You can now take a picture of your hand and see the output of your model. To do that:
1. Click on "File" in the upper bar of this notebook, then click "Open" to go on your Coursera Hub.
2. Add your image to this Jupyter Notebook's directory, in the "images" folder
3. Write your image's name in the following code
4. Run the code and check if the algorithm is right!

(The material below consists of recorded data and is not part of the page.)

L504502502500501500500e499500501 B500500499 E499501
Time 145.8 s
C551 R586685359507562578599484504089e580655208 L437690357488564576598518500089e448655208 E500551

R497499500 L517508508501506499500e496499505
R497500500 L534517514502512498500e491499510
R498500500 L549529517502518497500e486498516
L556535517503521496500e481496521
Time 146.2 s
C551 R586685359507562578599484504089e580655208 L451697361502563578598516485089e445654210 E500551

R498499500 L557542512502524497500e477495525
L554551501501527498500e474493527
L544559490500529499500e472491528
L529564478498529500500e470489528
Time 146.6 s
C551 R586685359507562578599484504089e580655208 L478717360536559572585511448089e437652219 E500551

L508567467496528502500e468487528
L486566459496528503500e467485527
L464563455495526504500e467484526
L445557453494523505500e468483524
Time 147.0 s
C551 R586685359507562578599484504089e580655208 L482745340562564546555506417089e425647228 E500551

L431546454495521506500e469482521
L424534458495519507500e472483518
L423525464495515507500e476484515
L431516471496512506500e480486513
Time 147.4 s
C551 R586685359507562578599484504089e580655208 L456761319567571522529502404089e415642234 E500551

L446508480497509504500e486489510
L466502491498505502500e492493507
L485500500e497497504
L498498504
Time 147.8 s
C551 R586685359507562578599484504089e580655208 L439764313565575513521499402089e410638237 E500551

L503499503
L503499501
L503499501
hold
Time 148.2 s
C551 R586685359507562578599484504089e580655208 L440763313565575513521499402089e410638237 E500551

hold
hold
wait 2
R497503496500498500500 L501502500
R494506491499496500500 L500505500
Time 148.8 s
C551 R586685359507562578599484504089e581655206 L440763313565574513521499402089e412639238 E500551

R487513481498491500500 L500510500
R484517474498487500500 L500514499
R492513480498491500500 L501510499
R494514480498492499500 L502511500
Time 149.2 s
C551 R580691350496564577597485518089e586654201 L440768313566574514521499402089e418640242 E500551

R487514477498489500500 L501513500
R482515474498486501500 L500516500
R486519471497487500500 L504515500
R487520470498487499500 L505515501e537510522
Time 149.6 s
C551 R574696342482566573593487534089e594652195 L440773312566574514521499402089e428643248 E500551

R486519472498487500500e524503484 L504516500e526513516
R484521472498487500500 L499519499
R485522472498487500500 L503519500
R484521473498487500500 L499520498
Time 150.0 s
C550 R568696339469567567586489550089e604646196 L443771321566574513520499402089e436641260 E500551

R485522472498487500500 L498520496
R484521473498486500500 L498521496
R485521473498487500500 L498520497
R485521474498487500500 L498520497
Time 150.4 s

# importing libraries for the image procerssing
from PIL import Image
import cv2
import numpy as np
import imageio
image = imageio.imread('thumbs_up.jpg')
image.shape
plt.imshow(image)
# preprocessing your image to fit the algorithm.
#fname = my_image
#image = np.array(ndimage.imread(my_image, flatten=False))
my_image = cv2.resize(image, dsize=(64,64)).reshape((1, 64*64*3)).T
#my_image = resize(image, reshape((1, 64*64*3))).T
y_image_prediction = predict(my_image, parameters)
plt.imshow(image)
print("The algorithm predicts: y = " + str(np.squeeze(my_image_prediction)))
The algorithm predicts: y = 2
As you can see the algorithm seems to classify it incorrectly. The reason is that the training set doesn't contain any "thumbs-up", so the model doesn't know how to deal with it! We call that a "mismatched data distribution".